Galapagos has extremely important importance not only from ecological point of view, but from the scientific point of view since this beautiful island with many of its unique species helped Darwin's theory of evolution. Today many years after Darwin came to this wonderful island, many of its unique species are threatened with extinction, mainly because of introduction of many species that were introduced here by humans.
Feral goats, cats, dogs, donkeys and many invasive plants and insects have become great threat to islands' native species. All these new species are quick to reproduce and they are showing no mercy for native species.
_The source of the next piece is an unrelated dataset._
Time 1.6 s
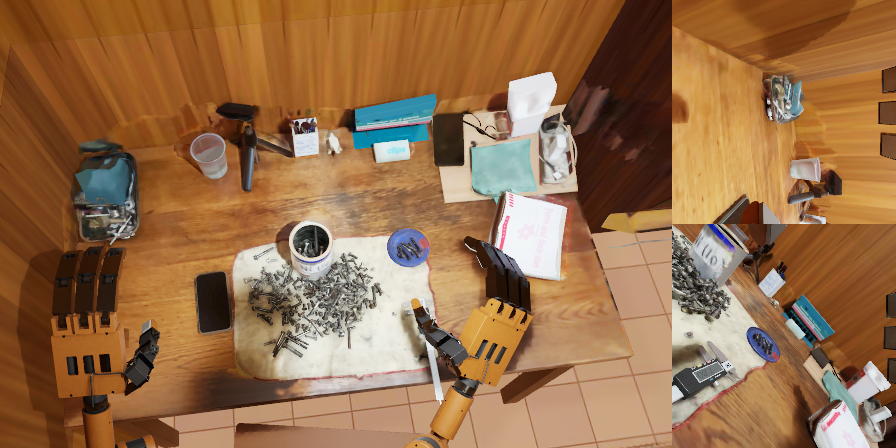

Because of this, many native species have become nothing but an easy prey to these new species, and native species have hard time adapting to these new conditions since they didn't have any natural predators before these new species were introduced.
Plants like guava, blackberry, various citrus and many other introduced plants (estimations say about 700 ) invade large areas, and they have already killed many endemic species on San Cristobal, Floreana, Isabela and Santa Cruz.
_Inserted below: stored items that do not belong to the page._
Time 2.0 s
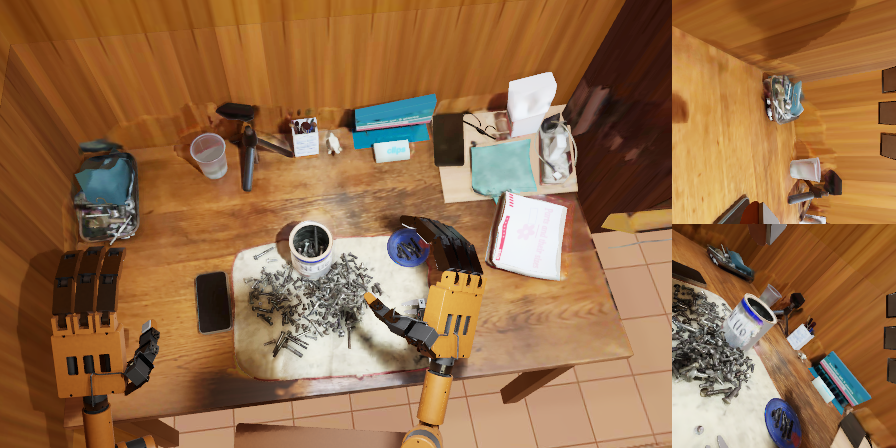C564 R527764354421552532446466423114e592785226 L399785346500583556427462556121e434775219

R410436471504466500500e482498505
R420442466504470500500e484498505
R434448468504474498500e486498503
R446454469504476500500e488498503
Introduced dogs and cats are destroying bird nests and marine turtles, endangering many unique species that live only in this part of the world. Pigs destroy unique plants in their search for insects and infamous black rat attacks young Galápagos tortoises when they leave the nest, on such level that on some parts of the island there are only adults left. There were also lots of goats introduced to this island (in one period) above 30,000, but thankfully their number is significantly decreasing.
Poultry farming on the inhabited islands is also major reason for concern as domestic chickens and other birds could introduce diseases in many endemic bird species that live here. These birds haven't developed immunity for some of these diseases so even some disease that is almost harmful to chickens could cause extinction of many of these exotic species.
Marine life is also under great threat, mainly because of illegal fishing and as human population grows there's also the development problem that threatens both land and sea species. Tourists aren't helping either , since tourism is causing rapid growth of human population on some islands, and with lots of people there's lot of problems.
Ecologists are helpless because they're making significant progress only on inhabited areas, while they're heavily losing battle with fast-growing human population on many Galapagos islands. There has been some success in battle against some of many invading species, but against most invading species of them all-humans, success isn't very likely to happen.